Pascal Bieler

Personal information
- Date of birth: 26 February 1986 (age 39)
- Place of birth: West Berlin, West Germany
- Height: 1.82 m (5 ft 11+1⁄2 in)
- Position(s): Defender

Team information
- Current team: Borussia Dortmund II (Assistant)

Youth career
- 1993–1999: SC Tegel
- 1999–2004: Hertha BSC

Senior career*
- Years: Team / Apps / (Gls)
- 2004–2008: Hertha BSC / 6 / (0)
- 2006–2007: → Rot-Weiss Essen (loan) / 33 / (0)
- 2008–2011: 1. FC Nürnberg / 21 / (1)
- 2008–2010: → 1. FC Nürnberg II / 8 / (0)
- 2011–2013: SV Wehen Wiesbaden / 58 / (1)
- 2013–2016: Würzburger Kickers / 39 / (2)
- 2016: Wuppertaler SV / 5 / (0)

Managerial career
- 2016–2018: Wuppertaler SV (U19 assistant)
- 2018: Wuppertaler SV (U19 caretaker)
- 2018–2020: Wuppertaler SV (assistant)
- 2018–2020: Wuppertaler SV (U19)
- 2019: Wuppertaler SV (caretaker)
- 2020: Wuppertaler SV
- 2020–: Borussia Dortmund II (assistant)

= Pascal Bieler =

German footballer (born 1986)

Pascal Bieler (born 26 February 1986) is a German football coach and former professional player. Bieler is currently the assistant of Borussia Dortmund II.

He was a left defensive back and he is a product of the Hertha BSC youth academy.

==Coaching career==
Four months after Bieler's arrival to Wuppertaler SV in the summer 2016, he retired and instead accepted a new role as assistant manager of the club's U19 squad. On 8 February 2018 the club announced, that U19 manager Christian Britscho had been promoted to the first team manager and Bieler would take charge of the U19 team as caretaker manager and would also be assistant manager for the first team. On 27 April 2018 it was confirmed, that Bieler would remain as manager of the U19 squad alongside his role as assistant manager for the first team.
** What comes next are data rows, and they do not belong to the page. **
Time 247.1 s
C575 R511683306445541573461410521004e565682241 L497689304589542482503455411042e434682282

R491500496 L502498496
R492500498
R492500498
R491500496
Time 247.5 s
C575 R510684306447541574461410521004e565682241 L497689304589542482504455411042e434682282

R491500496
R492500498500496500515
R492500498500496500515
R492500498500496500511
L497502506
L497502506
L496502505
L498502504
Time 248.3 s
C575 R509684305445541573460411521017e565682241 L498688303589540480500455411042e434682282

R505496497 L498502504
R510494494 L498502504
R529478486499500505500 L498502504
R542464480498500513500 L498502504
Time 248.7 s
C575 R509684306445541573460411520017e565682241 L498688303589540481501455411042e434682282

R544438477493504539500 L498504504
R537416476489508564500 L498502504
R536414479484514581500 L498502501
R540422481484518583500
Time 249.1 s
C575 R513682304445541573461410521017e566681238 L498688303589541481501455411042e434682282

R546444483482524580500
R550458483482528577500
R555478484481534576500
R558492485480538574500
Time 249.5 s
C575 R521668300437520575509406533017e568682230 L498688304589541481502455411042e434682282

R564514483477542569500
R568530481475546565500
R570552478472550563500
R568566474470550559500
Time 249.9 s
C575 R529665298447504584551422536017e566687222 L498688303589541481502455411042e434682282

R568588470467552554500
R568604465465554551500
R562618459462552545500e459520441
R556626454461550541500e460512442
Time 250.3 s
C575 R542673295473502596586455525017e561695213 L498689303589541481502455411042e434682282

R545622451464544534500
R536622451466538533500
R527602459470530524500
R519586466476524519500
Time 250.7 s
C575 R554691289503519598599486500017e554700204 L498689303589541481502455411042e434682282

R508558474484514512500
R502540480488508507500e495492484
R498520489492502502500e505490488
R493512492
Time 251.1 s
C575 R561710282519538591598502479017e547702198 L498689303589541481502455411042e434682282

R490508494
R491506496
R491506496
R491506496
After first team manager Adrian Alipour was fired on 25 March 2019, Bieler was appointed as caretaker manager for the rest of the season. In October 2019 he was replaced by Alexander Voigt. In January 2020 he became permanent manager of Wuppertaler SV on a short-term contract following Voigt's departure from the club.

In June 2020 he left Wuppertal to become an assistant at Borussia Dortmund II.